Despite recent volatility, many analysts believe XRP has not yet entered a long-term downtrend. Technical indicators suggest there are still bullish signals as long as key support levels are maintained.
Over the past five days, XRP has dropped nearly 7%, falling from around $2.20 to a low of approximately $1.90 before rebounding to $2.06. This decline was largely attributed to rising geopolitical tensions, particularly U.S. airstrikes on Iranian military sites.
Veteran trader Peter Brandt pointed out the potential formation of a Head-and-Shoulders (H&S) pattern—a classic bearish signal. However, he cautioned against drawing hasty conclusions. A confirmed bearish scenario would only be valid if XRP closes the week below the crucial $1.80 support level.
On the other hand, analyst EGRAG CRYPTO remains optimistic, using multiple indicators such as the Gaussian Channel and the 21-week EMA. According to EGRAG, staying above $1.75 (the lower bound of the Gaussian Channel) is essential to maintain bullish momentum.
Furthermore, the resistance levels at $2.33 (21-week EMA) and especially $2.65 are critical.
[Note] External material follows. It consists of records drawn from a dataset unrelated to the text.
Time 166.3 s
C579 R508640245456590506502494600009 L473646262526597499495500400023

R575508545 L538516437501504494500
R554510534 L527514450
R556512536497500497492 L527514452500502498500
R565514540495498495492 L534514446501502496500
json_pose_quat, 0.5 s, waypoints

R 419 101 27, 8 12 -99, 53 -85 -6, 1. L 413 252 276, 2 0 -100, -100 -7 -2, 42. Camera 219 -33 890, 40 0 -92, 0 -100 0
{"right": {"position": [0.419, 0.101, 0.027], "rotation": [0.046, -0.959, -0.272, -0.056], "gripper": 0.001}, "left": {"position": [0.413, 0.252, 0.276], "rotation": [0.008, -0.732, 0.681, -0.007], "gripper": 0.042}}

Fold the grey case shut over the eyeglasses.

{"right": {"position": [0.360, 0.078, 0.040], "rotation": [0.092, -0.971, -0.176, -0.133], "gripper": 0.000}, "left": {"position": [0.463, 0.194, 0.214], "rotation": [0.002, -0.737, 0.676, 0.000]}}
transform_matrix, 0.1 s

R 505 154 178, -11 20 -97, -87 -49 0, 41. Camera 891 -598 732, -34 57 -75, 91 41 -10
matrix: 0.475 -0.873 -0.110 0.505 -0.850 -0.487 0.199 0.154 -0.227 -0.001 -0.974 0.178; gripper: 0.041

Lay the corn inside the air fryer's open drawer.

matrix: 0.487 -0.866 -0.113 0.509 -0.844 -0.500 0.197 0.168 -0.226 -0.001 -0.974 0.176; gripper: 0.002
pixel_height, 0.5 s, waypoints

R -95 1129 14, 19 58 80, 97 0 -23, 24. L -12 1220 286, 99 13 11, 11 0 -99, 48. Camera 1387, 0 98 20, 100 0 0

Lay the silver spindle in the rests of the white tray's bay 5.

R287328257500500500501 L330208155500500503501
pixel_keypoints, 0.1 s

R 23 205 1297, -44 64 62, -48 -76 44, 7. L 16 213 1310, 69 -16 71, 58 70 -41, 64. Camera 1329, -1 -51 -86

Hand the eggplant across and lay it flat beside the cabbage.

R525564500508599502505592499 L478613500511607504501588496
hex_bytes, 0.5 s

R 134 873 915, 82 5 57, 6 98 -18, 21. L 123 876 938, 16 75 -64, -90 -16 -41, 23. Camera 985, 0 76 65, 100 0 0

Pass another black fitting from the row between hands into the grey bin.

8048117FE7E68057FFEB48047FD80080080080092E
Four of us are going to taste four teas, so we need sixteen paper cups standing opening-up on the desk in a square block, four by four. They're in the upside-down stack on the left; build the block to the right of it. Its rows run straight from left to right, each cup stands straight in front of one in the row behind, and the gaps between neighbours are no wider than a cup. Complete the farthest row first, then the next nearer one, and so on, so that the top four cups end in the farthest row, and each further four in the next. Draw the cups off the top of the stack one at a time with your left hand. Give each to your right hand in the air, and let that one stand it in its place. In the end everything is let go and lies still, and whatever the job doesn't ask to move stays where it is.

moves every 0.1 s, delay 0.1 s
A breakout above these levels could signal a strong bullish trend. Based on Elliott Wave theory, EGRAG projects XRP could reach $9–$10 if the altcoin completes its fifth wave and maintains current support levels.
In the short term, however, technical indicators show selling pressure remains high. The Accumulation/Distribution (A/D) line—used to track buying and selling pressure—dropped sharply as XRP approached $1.90. It has since stabilized, indicating some buying interest is returning, but the recent accumulation hasn’t yet offset the previous distribution.
Similarly, the Chaikin Money Flow (CMF) indicator turned negative during the sell-off and, although slightly improved during the rebound, remains below zero—suggesting investors are still cautious.